5 drinks every home bartender should know how to make

Our editor’s essential cocktails

An Old Fashioned is a classic cocktail every home bartender should know how to make. Getty images photo

Now that we’re all spending so much more time at home, this is a good opportunity to brush up on our home-bartending skills. That means learning at least a few recipes to serve to the people in your bubble and, eventually, all the many friends you’re making on Zoom.

The most important drink you should know how to make is the one you like best. That’s also the best advice for stocking your liquor cabinet, though for your sake I hope it’s something simple, like a highball, rather than, say, a Ramos Gin Fizz, which requires egg whites, orange blossom water and a seltzer bottle, among other things.

After that, it’s best to start with classics. They are, after all, classics for a reason—they taste good, and they work—but they are also a good place to start experimenting if you want to get creative. Here are five drinks every home bartender should have in their repertoire.

The Old Fashioned

This is the original “bittered sling,” defined in 1806 as “a stimulating liquor, composed of spirits of any kind, sugar, water and bitters.” These days the spirit is usually whisky, either rye or bourbon, though rum or brandy taste pretty fine, too. In the 1950s and ’60s it was fashionable to muddle orange slices and maraschino cherries into Old Fashioneds—this just makes for a sweet, messy drink, so seriously, don’t. What makes the Old Fashioned such an enduring favourite is its simplicity. No need to muddle that up.

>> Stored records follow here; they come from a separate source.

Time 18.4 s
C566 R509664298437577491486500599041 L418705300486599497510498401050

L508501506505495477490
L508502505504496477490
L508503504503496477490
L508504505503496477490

Make the Old Fashioned Whisky Cocktail.
A classic Margarita. Getty images photo

The Sour Family

Sours comprise all those drinks that balance citrus, spirits and sweetener, often in equal measure, and shaken with ice. That covers everything from Margaritas to Clover Clubs, Sidecars, Tom Collinses and, of course, the Whisky Sour. Even that fancy Ramos Gin Fizz is, at its essence, a sour. Learn how to make one, and you can really make ’em all. This formula is also a great base for experimenting with spirits, sweeteners, citrus and garnish. Think: adding ginger and pineapple to your Margarita, or blood orange juice to a Sidecar.

Make a classic Margarita.
The Gibson dates back to late 1800s San Francisco. Getty Images photo

Martini, Manhattan

Stirred, spirit forward and underpinned with the bitter bite of vermouth, these elegant cocktails are the sophisticates of the drinks world. The Martini is properly gin based, with a splash of dry (white) vermouth, perhaps a dash of orange bitters and a garnish of olives, lemon zest or pickled onions. The Manhattan is properly rye whisky based, with sweet (red) vermouth, aromatic bitters and a cherry garnish. Both are usually served up in a stemmed glass, though can be served on ice. There are, of course, numerous variations on both.

Make a classic Gibson.
The Bicicletta was named for the elderly Italian men who swerved all over the road while cycling home after drinking in the local café. Getty Images photo

Our bitter friends

The Italians love their “amari,” potable bitters like Campari, Fernet-Branca, Cynar or Aperol that help with digestion and are the stars in these cocktails. They tend to be built over ice right in the glass (no shaker needed), are relatively low in alcohol and usually served as aperitifs to whet the appetite, or as digestifs to settle the stomach. Among them are the Negroni, Aperol Spritz, Americano and Bicicletta.

Make a Bicicletta.
One of the world’s oldest cocktails, the Champagne cocktail dates back to the mid-1800s. Getty Images photo

Champagne cocktails

Yes, yes, I know the Champagne Cocktail has been called a drink for “hookers and old ladies,” but it was also Dorothy Parker’s favourite cocktail, and I’m with Dorothy on this one. Bubbles make everything a little brighter, and in a classic Champagne Cocktail they are balanced with sweet and bitter elements as well as the depth of Cognac. Still skeptical? Make yours a Mimosa, French 75, Bellini or Seelbach instead.